Sieradzki v. US Express Leasing
This text of 13 A.D.3d 608 (Sieradzki v. US Express Leasing) is published on Counsel Stack Legal Research, covering Appellate Division of the Supreme Court of the State of New York primary law. Counsel Stack provides free access to over 12 million legal documents including statutes, case law, regulations, and constitutions.
Opinion
[609]*609In an action to recover damages for personal injuries, the plaintiff appeals from an order of the Supreme Court, Queens County (Grays, J.), dated December 12, 2003, which granted the defendants’ motion for summary judgment dismissing the complaint on the ground that he did not sustain a serious injury within the meaning of Insurance Law § 5102 (d).
Ordered that the order is affirmed, with costs.
The defendants made a prima facie showing that the plaintiff did not sustain a serious injury within the meaning of Insurance Law § 5102 (d) (see Toure v Avis Rent A Car Sys., 98 NY2d 345 [2002]; Gaddy v Eyler, 79 NY2d 955 [1992]). The defendants submitted the affirmed medical reports of an orthopedist and a neurologist, both of whom examined the plaintiff nearly two years after the accident, and determined that he had full range of motion in his cervical and lumbosacral spines and his shoulders, and that he had no permanent injury, disability, restriction, or limitation.
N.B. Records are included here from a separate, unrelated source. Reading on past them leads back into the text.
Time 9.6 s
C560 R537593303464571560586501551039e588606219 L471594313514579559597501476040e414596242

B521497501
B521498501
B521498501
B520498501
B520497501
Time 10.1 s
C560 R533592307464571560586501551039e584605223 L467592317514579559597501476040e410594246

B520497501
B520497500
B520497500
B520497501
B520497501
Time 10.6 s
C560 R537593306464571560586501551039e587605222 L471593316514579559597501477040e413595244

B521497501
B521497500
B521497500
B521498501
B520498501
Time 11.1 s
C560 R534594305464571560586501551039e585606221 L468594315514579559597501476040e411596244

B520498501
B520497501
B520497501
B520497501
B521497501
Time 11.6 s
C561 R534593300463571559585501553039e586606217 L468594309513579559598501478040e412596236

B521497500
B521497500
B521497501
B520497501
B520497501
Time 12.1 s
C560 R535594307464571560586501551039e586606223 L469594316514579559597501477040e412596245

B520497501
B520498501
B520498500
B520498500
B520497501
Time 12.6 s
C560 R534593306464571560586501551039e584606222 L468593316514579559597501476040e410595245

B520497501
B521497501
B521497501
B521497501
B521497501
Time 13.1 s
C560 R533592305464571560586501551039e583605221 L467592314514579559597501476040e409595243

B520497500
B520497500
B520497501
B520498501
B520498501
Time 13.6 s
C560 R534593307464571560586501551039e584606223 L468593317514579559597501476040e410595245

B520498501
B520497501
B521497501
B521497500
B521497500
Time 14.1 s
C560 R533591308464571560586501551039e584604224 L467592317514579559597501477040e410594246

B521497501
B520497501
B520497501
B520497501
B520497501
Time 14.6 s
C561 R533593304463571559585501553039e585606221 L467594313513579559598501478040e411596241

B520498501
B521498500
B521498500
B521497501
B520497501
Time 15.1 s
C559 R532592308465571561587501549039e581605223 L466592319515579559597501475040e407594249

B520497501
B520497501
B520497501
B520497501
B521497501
In opposition, the affidavits of the plaintiffs physicians were conclusory in nature, and therefore insufficient to raise a triable issue of fact (see Giannakis v Paschilidou, 212 AD2d 502 [1995]; Powell v Hurdle, 214 AD2d 720 [1995]; Kauderer v Penta, 261 AD2d 365 [1999]; Carroll v Jennings, 264 AD2d 494 [1999]; Smith v Askew, 264 AD2d 834 [1999] ).
Moreover, the plaintiff’s physicians offered no explanation regarding the gap of nearly two years between the conclusion of the plaintiffs treatment in or about September 2001 and their examination of him in September 2003 in response to the defendants’ motion (see Jimenez v Kambli, 272 AD2d 581 [2000] ; Smith v Askew, supra).
Accordingly, the Supreme Court properly granted the defendants’ motion for summary judgment dismissing the complaint on the ground that the plaintiff did not sustain a serious injury within the meaning of Insurance Law § 5102 (d). Ritter, J.P., H. Miller, Schmidt, Crane and Skelos, JJ., concur.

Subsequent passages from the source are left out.